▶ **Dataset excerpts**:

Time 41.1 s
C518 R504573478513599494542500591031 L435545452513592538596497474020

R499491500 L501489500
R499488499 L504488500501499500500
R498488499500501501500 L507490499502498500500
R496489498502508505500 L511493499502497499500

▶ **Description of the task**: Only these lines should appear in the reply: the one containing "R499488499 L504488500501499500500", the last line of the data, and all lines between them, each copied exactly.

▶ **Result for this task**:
R499488499 L504488500501499500500
R498488499500501501500 L507490499502498500500
R496489498502508505500 L511493499502497499500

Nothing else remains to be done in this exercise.